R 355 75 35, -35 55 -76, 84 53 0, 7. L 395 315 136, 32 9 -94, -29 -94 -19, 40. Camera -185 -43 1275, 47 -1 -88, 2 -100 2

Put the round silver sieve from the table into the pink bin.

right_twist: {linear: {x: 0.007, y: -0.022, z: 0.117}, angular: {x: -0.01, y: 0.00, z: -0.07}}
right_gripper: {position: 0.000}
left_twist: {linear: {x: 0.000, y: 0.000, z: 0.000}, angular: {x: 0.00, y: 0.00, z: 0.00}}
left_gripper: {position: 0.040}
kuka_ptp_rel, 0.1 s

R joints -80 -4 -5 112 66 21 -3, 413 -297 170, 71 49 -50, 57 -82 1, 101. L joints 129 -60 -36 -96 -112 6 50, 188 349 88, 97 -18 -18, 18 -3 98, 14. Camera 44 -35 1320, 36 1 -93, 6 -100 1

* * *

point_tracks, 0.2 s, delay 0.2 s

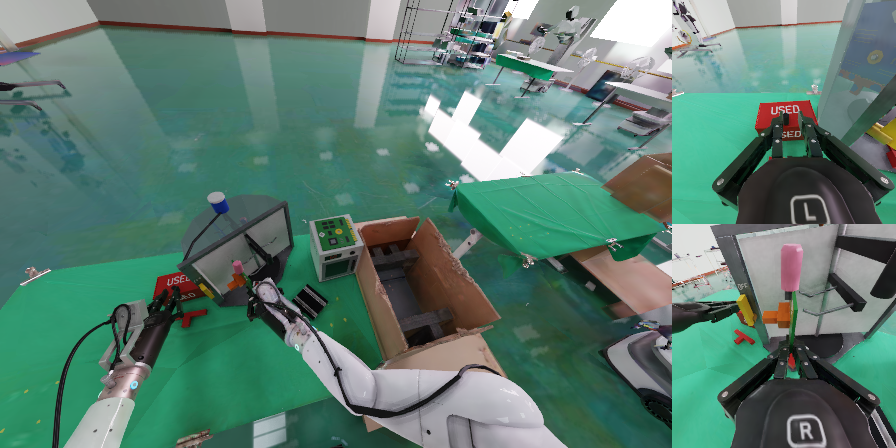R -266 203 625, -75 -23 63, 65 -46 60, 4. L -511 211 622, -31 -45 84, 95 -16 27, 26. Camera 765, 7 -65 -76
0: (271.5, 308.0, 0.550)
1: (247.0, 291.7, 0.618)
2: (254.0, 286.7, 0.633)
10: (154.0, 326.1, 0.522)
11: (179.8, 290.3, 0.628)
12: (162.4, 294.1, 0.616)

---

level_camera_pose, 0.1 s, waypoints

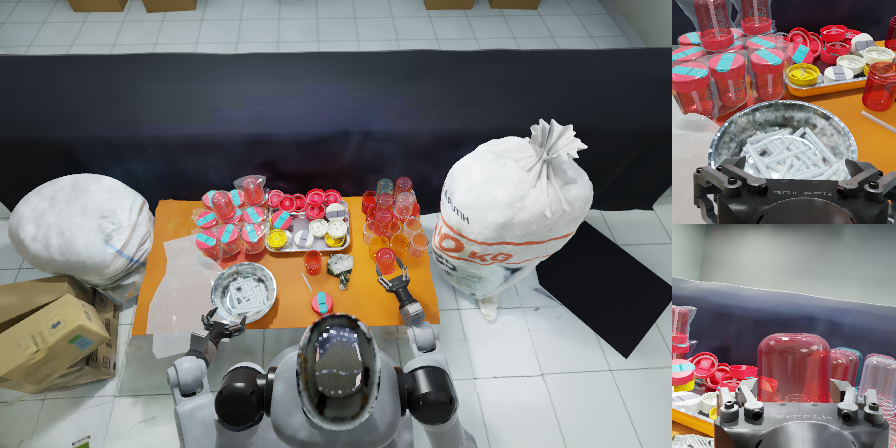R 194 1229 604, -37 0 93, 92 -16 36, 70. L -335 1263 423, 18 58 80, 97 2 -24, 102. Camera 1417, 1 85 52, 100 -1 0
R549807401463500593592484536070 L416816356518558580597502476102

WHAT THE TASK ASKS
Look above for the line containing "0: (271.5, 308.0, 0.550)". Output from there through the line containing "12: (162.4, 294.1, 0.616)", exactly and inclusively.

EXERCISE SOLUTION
0: (271.5, 308.0, 0.550)
1: (247.0, 291.7, 0.618)
2: (254.0, 286.7, 0.633)
10: (154.0, 326.1, 0.522)
11: (179.8, 290.3, 0.628)
12: (162.4, 294.1, 0.616)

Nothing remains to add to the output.